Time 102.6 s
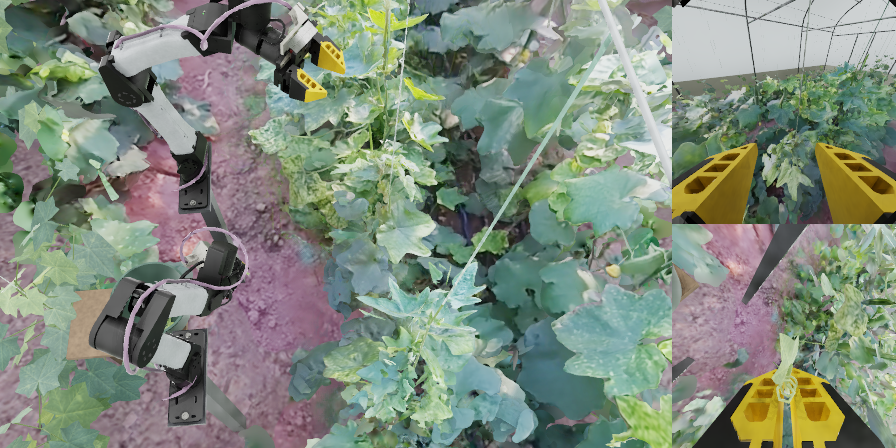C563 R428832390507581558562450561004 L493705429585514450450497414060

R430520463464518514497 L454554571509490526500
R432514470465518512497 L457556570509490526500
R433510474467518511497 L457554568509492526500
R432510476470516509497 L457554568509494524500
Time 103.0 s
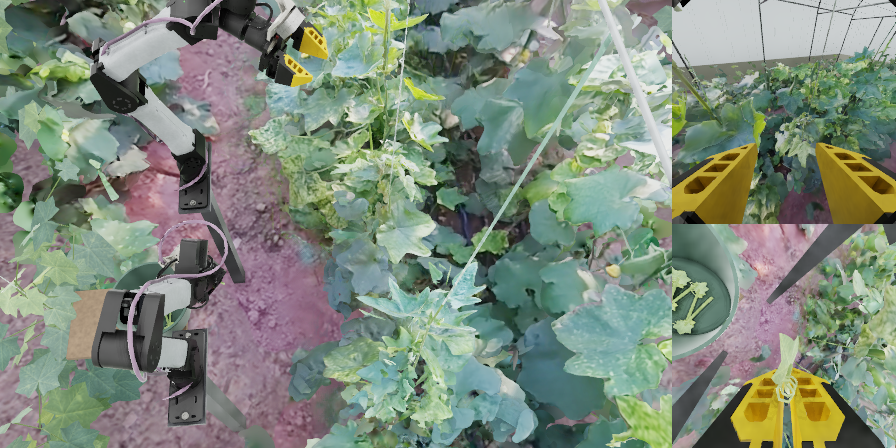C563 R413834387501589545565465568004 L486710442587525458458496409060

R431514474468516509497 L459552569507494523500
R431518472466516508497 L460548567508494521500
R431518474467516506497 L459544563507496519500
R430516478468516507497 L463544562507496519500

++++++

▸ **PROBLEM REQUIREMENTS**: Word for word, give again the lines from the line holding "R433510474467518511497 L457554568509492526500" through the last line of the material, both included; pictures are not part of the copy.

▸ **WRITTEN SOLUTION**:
R433510474467518511497 L457554568509492526500
R432510476470516509497 L457554568509494524500
Time 103.0 s
C563 R413834387501589545565465568004 L486710442587525458458496409060

R431514474468516509497 L459552569507494523500
R431518472466516508497 L460548567508494521500
R431518474467516506497 L459544563507496519500
R430516478468516507497 L463544562507496519500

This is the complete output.